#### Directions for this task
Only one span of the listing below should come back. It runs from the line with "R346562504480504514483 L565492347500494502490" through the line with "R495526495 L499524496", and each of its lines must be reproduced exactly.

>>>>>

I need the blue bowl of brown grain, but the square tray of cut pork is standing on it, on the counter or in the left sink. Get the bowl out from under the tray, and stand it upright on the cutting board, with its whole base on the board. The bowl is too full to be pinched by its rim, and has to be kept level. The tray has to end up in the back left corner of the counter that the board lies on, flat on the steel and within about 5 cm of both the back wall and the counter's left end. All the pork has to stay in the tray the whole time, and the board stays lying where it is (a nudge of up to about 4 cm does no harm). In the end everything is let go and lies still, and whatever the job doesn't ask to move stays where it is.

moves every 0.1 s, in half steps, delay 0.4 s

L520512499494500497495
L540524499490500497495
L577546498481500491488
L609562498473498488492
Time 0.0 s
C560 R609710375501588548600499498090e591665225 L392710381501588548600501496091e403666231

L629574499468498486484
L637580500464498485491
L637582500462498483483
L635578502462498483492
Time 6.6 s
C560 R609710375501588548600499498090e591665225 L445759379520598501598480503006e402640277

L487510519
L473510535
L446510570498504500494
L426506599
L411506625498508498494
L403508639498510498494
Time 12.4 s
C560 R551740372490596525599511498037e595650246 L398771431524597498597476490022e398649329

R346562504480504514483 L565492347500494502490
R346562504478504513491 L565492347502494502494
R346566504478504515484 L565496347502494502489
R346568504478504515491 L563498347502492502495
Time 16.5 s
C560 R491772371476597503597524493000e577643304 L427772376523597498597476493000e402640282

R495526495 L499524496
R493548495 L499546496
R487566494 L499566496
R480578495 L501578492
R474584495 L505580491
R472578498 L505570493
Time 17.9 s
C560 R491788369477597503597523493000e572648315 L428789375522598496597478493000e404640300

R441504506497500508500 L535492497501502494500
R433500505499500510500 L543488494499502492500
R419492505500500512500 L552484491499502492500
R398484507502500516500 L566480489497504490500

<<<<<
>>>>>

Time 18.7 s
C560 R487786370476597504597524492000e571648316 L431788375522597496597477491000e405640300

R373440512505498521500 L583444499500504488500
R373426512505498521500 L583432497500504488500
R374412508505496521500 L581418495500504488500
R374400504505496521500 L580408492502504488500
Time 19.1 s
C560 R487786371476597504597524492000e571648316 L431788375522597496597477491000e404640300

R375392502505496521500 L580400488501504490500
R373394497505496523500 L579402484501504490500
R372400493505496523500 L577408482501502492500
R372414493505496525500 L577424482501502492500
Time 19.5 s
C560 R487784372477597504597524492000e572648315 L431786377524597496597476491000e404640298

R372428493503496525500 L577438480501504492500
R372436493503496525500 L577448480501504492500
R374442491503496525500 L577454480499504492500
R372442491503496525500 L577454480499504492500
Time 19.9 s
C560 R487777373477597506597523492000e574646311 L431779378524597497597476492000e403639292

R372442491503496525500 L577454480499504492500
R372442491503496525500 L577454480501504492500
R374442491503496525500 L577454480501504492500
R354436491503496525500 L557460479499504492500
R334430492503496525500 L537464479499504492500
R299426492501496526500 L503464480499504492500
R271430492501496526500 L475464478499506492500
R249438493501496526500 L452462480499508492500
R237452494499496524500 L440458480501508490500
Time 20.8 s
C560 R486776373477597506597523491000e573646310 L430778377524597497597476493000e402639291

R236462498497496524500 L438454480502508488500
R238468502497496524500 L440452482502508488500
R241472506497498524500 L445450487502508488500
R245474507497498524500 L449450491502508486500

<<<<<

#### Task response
R346562504480504514483 L565492347500494502490
R346562504478504513491 L565492347502494502494
R346566504478504515484 L565496347502494502489
R346568504478504515491 L563498347502492502495
Time 16.5 s
C560 R491772371476597503597524493000e577643304 L427772376523597498597476493000e402640282

R495526495 L499524496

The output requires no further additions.